There is no sense to it other than some bookkeeper’s wet dream.
The thing is, (writing from France) is that the many 737 Max contractors (landing gear all French made for example) are only just getting their heads above water after the 787 debacle. There, for the sub-contractors, it was not so much the battery grounding which caused pain, as the years and years of delays before the manufacturing got up and running.
Boeing had been ruthless in demanding new factories and machines, then left them unemployed for two or was it three years, with banks screaming, local authorities asking when promised jobs will come and competitors not chosen by Boeing laughing their heads off.
With the MAX it is a similar story. At least one sub-contractor after the 787 narrowly avoided going bust and opened its new factory in Morocco. They might survive, but others will not if it carries on much longer.

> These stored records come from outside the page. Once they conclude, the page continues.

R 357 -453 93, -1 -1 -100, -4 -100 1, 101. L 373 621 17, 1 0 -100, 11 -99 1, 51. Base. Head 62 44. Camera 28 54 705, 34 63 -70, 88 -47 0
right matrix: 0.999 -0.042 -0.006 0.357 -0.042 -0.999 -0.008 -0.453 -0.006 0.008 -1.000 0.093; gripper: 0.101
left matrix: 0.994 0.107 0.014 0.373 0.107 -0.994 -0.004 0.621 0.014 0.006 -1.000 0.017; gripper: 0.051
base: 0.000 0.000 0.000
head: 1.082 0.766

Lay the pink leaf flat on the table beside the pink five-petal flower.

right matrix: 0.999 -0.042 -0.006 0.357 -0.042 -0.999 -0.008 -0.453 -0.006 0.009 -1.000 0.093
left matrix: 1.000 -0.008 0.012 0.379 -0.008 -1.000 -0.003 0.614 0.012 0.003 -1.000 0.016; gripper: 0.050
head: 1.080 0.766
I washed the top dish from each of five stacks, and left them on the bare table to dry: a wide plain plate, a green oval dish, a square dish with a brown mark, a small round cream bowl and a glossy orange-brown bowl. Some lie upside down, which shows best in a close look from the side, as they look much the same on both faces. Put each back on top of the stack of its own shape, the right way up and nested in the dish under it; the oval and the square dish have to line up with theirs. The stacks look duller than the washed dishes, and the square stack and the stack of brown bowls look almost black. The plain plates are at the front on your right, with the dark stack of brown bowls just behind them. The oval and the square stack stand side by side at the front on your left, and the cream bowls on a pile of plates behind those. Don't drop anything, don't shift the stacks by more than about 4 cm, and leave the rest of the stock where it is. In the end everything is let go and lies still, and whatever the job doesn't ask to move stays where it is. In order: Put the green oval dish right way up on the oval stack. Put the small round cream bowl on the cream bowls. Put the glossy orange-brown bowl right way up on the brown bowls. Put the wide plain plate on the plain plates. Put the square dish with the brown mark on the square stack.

I have even heard one aeronautics type saying he would welcome a new trade “war” with the U.S. as it would protect Europe from Boeing…
Calhoun will get MAX re-certified with all the MCAS bandages attached. He cannot start his new job until he divests himself from The Blackstone Group board.
He is outgoing, personable, and a former 26 year GE veteran employee. He is another financial expert, whose combined previous work experience and various board leadership positions …virtually all of it within the very high, elite levels of financial acquisitions, leverage buyouts, and company restructuring( especially the last 15 years) …making him a very effective communicator/public leadership figurehead/CEO for Boeing between the FAA, media, Congress, insurance industry, Wall Street, and the general public. Once MAX is back in the air with all of the glowing Boeing commercials sure to be shown to assure the public of it’s safety and superior comfort, Calhoun ( Boeing’s Damage Control Gumby #2) will step down with a statement something akin to “wanting to spend more time with the family”.
Meanwhile, Muilenburg takes home 12 million dollar a year pension, 32 million in performance award dough, 6.6 million in severance pay, and 59 million dollars ( in today’s value) contained within 176,000 shares of Boeing stock. I don’t think he has to worry where his next meal is coming from. He did his job well raising Boeing’s stock prices significantly during his tenure. And he did his job well as Boeing’s Damage Control Gumby #1. I am sure he will not want to jeopardize his separation package with any whistle-blowing.
Unless Boeing moves it its leadership back to Seattle to co-habituate with its engineering departments as it previously did, I see no signs that Boeing is making an internal cultural shift back toward engineering prowess as its company signature. The headquarter move to Chicago was specifically designed to separate and insulate the executive leadership from engineering. No, in my opinion, the financial horse will be ridden with new vigor. Damn the non-airworthy slat/flap tracks/MCAS torpedoes, full steam ahead!
And you’ve only mention part of Boeing’s troubles. The KC-46 Tanker Program is a disaster as well.
1. A few months ago I spoke with a southwest pilot who’d get on the MAX in a heartbeat. States SW pilots are well trained, lots of $ spent there. strongly suggested that may not have been the case with the 2 crash airlines. foreign, cut-rate training, etc. Why isn’t anyone talking about this? No one would think it OK to turn a 16 year old newly minted driver license Male loose in an INDY car on the track, but it seems OK for LION Air et al to do basically that.
2. Isn’t the KC-46 basically the same airframe as the 767? like the KC135 is basically a 707 with modern engines. Yes I know they made lots of small changes but I doubt it’s a truly completely different (clean-slate) bird. Or do the tweaks the military wants qualify it as a “new” design.